Next, the examples will be described for an anti-tamper function with the adhesive included in the adhesion region31having the viscosity of a predetermined amount or more. Similarly to the above examples, the sizes and the like of the packaging bag are merely examples, and the above embodiments are not limited to what is described in the examples. Further, the packaging bags according to Example 21 and Comparative Examples 21 to 23 described below have the shape of the packaging bag1of the first embodiment (seeFIGS. 1 to 4).

First, a paper substrate formed of a paper layer and an adhesive layer made of polyethylene provided on the paper layer. As the paper layer, Taio Atlas manufactured by Daio Paper Corporation (grammage: 75 g/m2) was used. Further, as the adhesive layer, a polyethylene layer having 30 μm thickness was used. Then, a foam layer and a sealant layer was laminated by polyethylene sandwich lamination. As the foam layer, Minafoam (registered trademark) manufactured by Sakai Chemical Industry Co., Ltd. having approximately 1.0 mm thickness was used. Further, as the sealant layer, a polyethylene layer having 30 μm thickness was used. Then, the paper substrate, the foam layer, and the sealant layer were laminated by thermal lamination to thereby obtain a laminate. Then, this laminate was folded with the sealant layer facing inward. At this time, the laminate was folded to have a long side (side in the width direction) of 255 mm length and a short side (side in the opening direction) of 195 mm length. Both sides in the width direction of the folded laminate were thermally sealed to thereby obtain the packaging bag of Example 21 having the main body with an opening and the sealing section. Further, the sealing section of the packaging bag had only the paper substrate.

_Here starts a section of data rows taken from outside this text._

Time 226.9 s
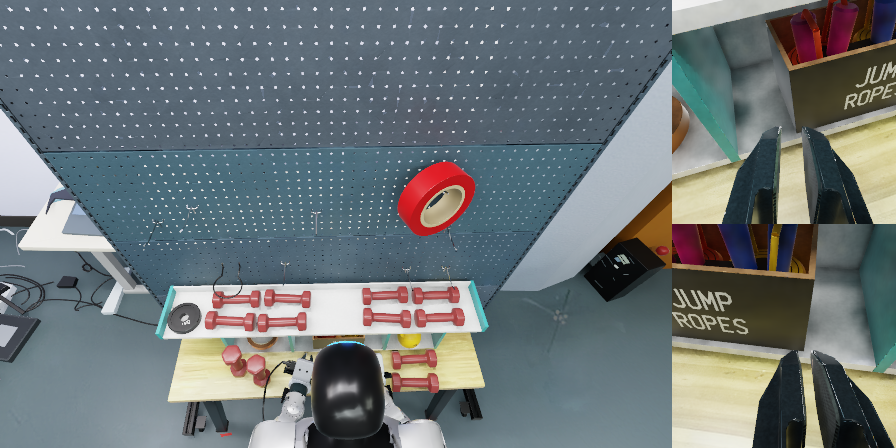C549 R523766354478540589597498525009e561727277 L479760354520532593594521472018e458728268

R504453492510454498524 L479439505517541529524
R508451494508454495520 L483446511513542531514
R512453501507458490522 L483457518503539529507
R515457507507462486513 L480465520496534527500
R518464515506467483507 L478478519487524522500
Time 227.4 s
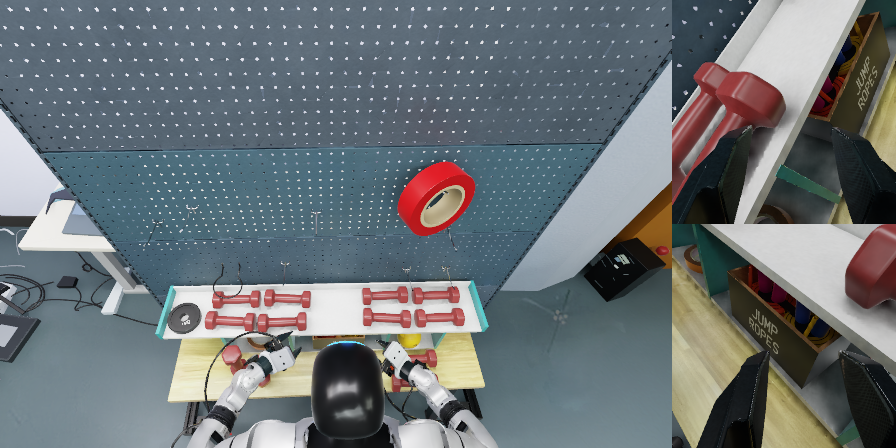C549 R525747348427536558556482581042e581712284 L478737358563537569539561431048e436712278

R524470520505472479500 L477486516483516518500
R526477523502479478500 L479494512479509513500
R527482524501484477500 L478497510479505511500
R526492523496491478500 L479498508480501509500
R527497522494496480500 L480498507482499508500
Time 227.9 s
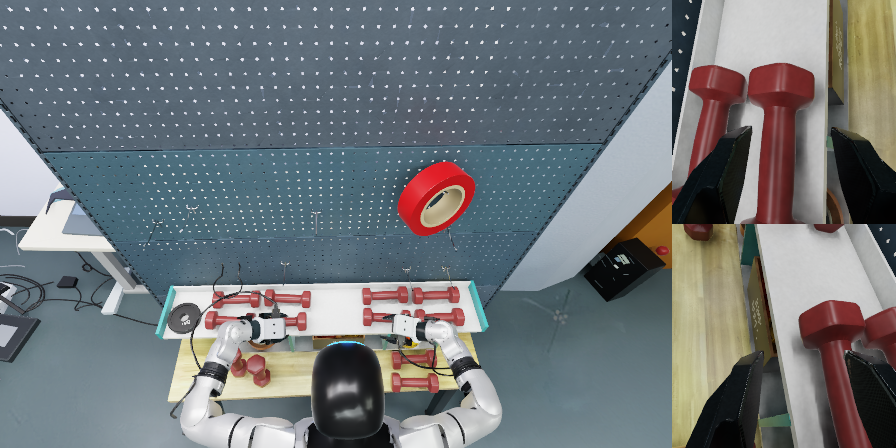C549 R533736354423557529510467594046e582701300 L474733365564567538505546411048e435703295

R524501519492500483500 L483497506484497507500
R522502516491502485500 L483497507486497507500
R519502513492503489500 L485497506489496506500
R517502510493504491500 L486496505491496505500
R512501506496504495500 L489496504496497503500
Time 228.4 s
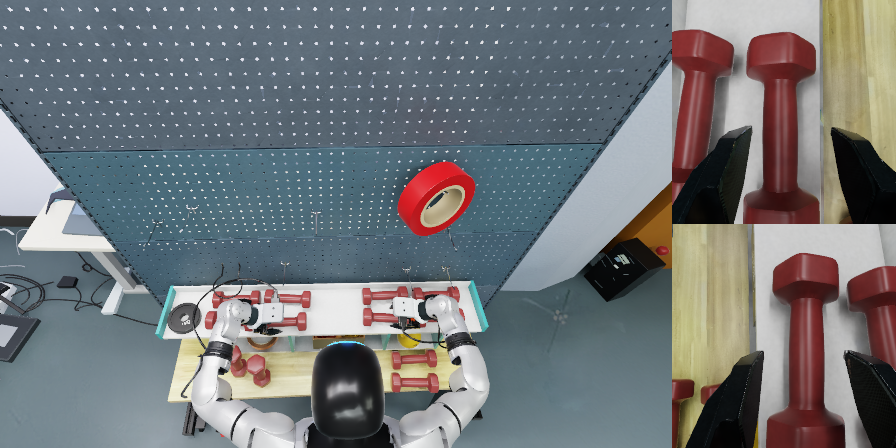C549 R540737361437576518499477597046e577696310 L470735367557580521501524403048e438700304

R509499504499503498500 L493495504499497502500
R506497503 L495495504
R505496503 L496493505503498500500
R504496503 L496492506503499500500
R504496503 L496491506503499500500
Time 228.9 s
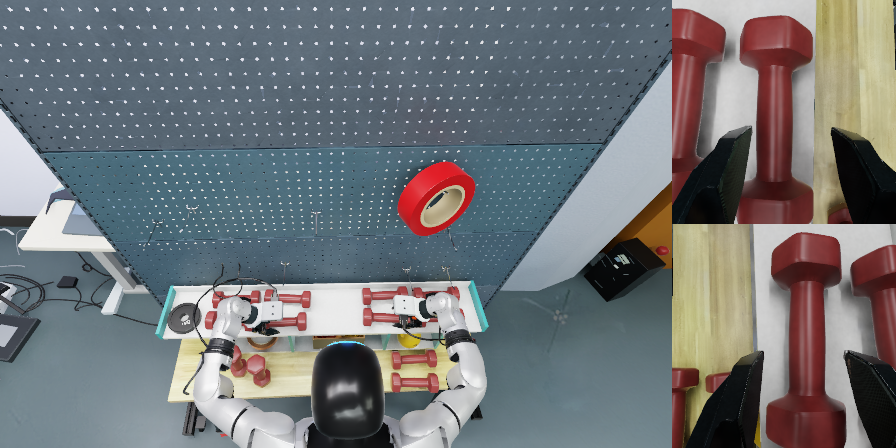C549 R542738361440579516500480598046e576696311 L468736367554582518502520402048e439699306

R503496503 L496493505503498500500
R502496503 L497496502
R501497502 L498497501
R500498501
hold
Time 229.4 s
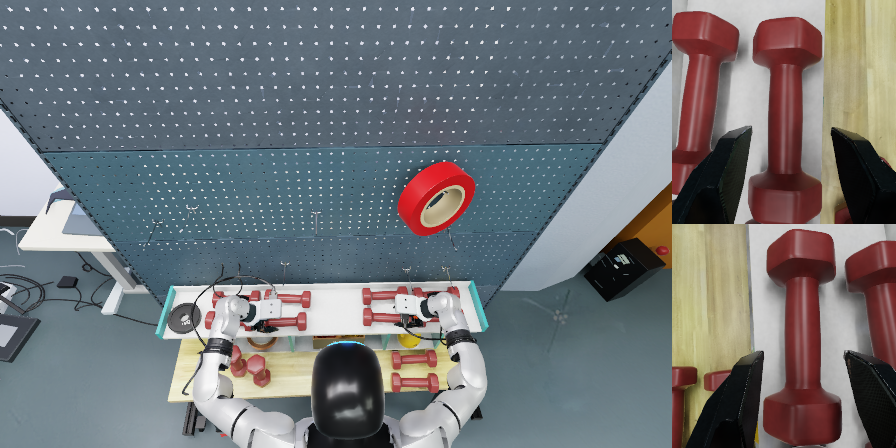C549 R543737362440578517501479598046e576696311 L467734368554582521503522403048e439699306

Then, on the adhesive layer of the substrate that constitutes the sealing section, an adhesive was applied in the width direction to thereby form an adhesive layer having 10 mm width, 250 mm length, and 100 μm thickness. As the adhesive, a styrene-isoprene based thermoplastic adhesive (TN-571Z, manufactured by MORESCO corporation), which is a synthetic rubber-based thermoplastic adhesive, was used. Then, the sealing section was folded over, and the adhesive layer was adhered to the main body to thereby seal the packaging bag. In Example 21, the adhesive had viscosity of 68000 mPa·s at 140° C.

Comparative Example 21

The packaging bag which was sealed in the same manner as Example 21 except that an adhesive layer having 50 μm thickness was prepared.

Comparative Example 22

The packaging bag which was sealed in the same manner as Example 21 except that a styrene-isoprene based thermoplastic adhesive (TN-553Z, manufactured by MORESCO corporation) was used as the adhesive was prepared. In Comparative Example 22, the adhesive had viscosity of 15000 mPa·s at 140° C.

Comparative Example 23

The packaging bag which was sealed in the same manner as Example 21 except that a natural rubber based thermoplastic adhesive (HIRODINE 5132, manufactured by Yasuhara Chemical Co., Ltd.) was used as the adhesive was prepared. In Comparative Example 23, the adhesive had viscosity of 21000 mPa·s at 160° C.

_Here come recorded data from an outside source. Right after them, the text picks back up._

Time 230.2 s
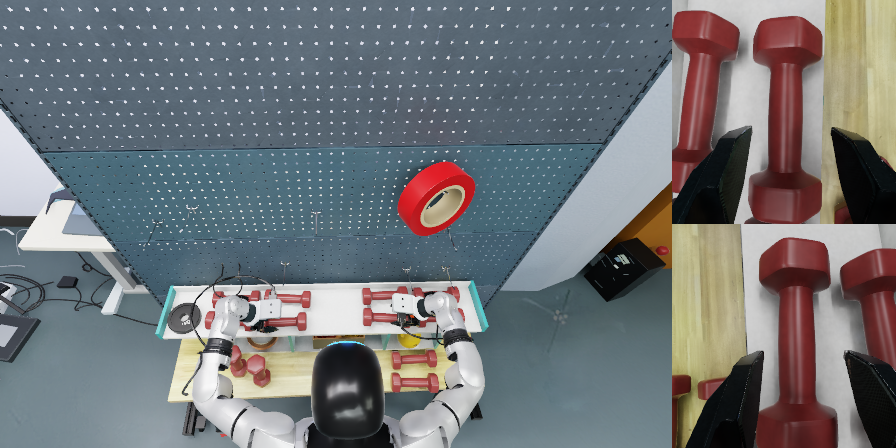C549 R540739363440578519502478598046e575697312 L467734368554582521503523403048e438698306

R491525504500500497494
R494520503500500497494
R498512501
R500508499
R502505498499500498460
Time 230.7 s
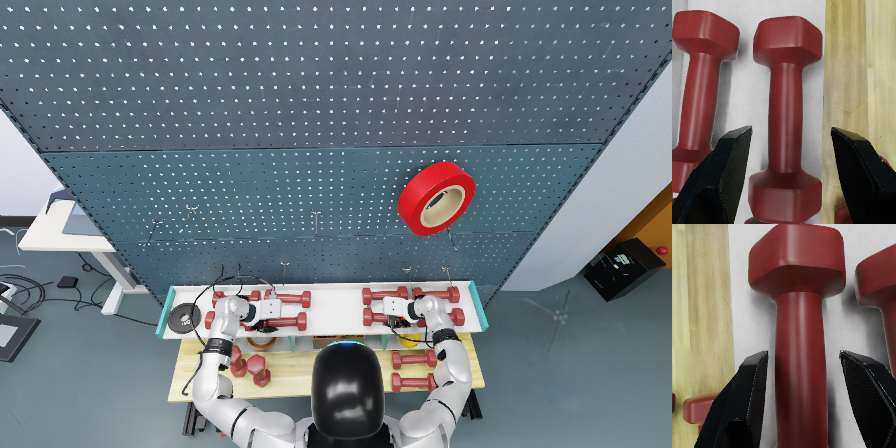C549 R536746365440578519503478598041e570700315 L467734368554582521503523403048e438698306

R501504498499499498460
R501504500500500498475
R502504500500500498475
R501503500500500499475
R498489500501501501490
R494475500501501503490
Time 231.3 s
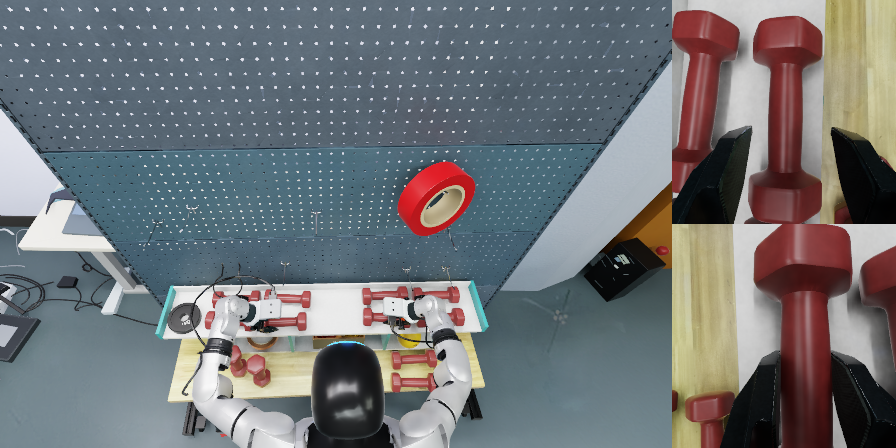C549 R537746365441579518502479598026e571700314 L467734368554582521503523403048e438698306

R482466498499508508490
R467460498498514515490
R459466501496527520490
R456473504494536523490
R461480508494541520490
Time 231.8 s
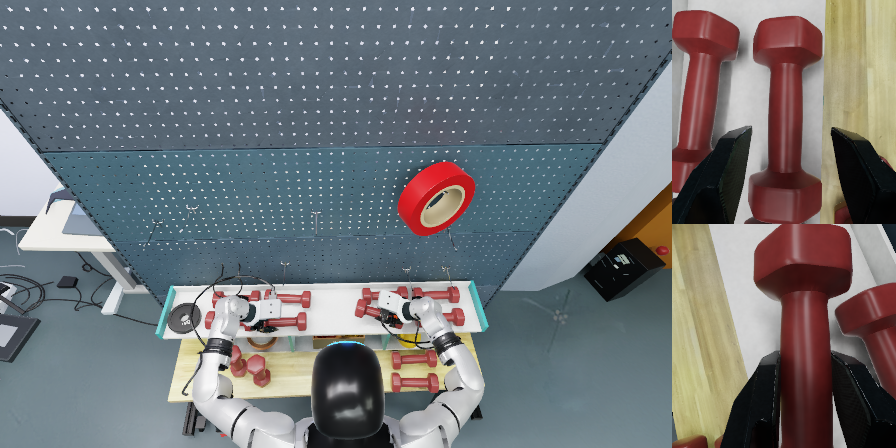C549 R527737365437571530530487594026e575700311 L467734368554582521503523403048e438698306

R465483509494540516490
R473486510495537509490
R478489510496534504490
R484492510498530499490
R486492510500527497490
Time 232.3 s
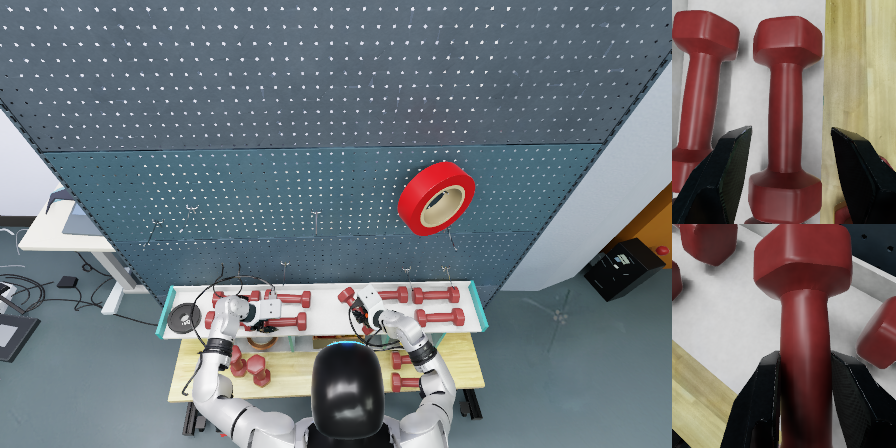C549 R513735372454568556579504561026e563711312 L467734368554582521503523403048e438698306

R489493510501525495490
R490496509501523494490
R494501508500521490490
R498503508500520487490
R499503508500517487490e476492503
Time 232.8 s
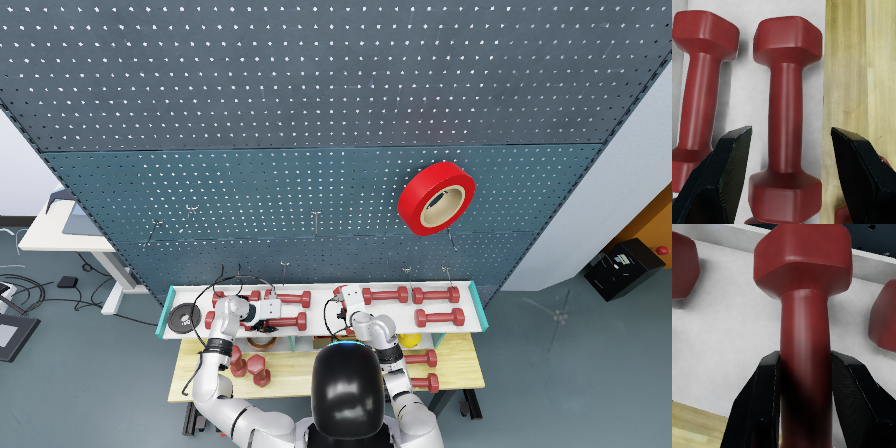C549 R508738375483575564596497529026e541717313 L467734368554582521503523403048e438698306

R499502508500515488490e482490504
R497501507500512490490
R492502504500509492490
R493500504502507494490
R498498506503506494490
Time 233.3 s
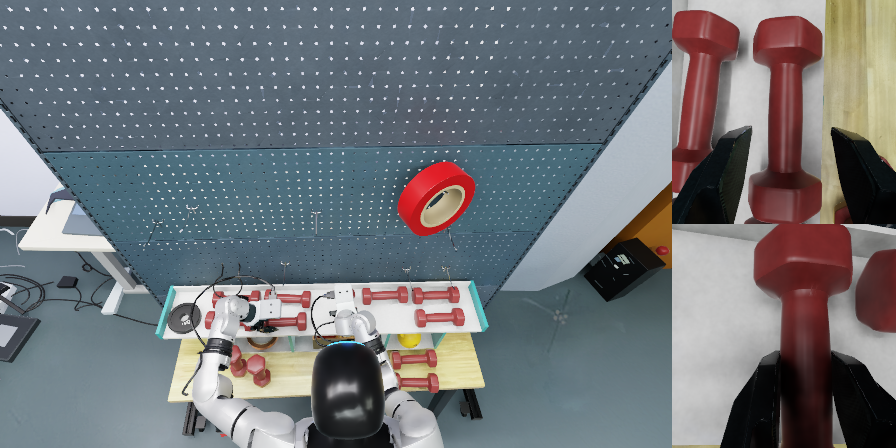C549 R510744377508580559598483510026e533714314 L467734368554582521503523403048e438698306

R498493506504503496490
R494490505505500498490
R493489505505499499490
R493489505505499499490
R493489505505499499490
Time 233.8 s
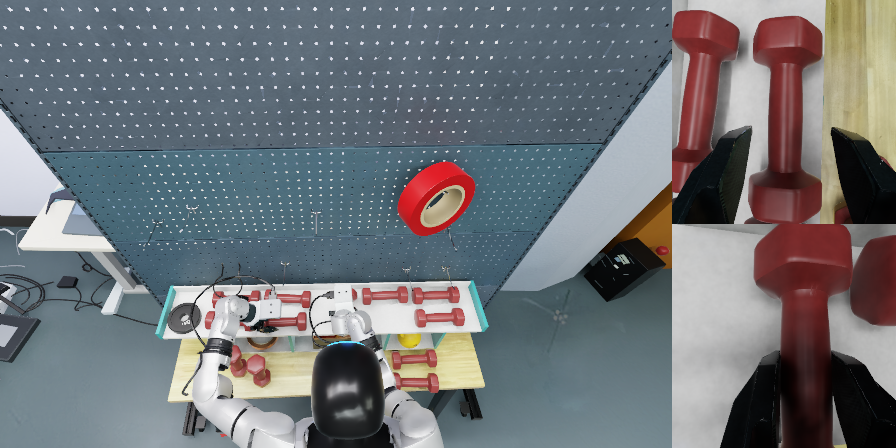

(Test for Evidence of Opening)

After the packaging bags of Example 21 and Comparative Examples 21 to 23 were left at normal temperature for more than 1 hour, the sealing sections were opened. Opening of the sealing section was measured by using a tensile and compression test machine (Tensilon RTF-1250, manufactured by A & D Co., Ltd.). Specifically, while the main body is fixed, an end of the tab of the sealing section was held and pulled in the direction of elevation angle of 45 degrees at a tensile rate of 200 mm/min. After the packaging bag was opened, whether evidence of opening was created or not in the packaging bag was visually observed. When evidence of opening was recognized by visual observation, it was rated as A. When evidence of opening was not recognized by visual observation, it was rated as C. Table 3 shows the test results of Example 21 and Comparative Examples 21 to 23.

For Example 21 and Comparative Examples 21 to 23, evaluation was performed whether the packaging bag can be resealed or not after the evaluation of evidence of opening. In this evaluation, no adhesive was added to the packaging bag. When resealing was not possible, it was rated as A. When resealing was possible, it was rated as C. Table 3 shows the test results of Example 21 and Comparative Examples 21 to 23.

For Example 21 and Comparative Examples 21 to 23, the sealing strength of the adhesion region was measured by using a tensile and compression test machine (Tensilon RTF-1250, manufactured by A & D Co., Ltd.) in accordance with JIS Z 1707:1997. The strength when the main body and the sealing section was peeled from each other with the tensile rate of 200 mm/min was determined as the sealing strength.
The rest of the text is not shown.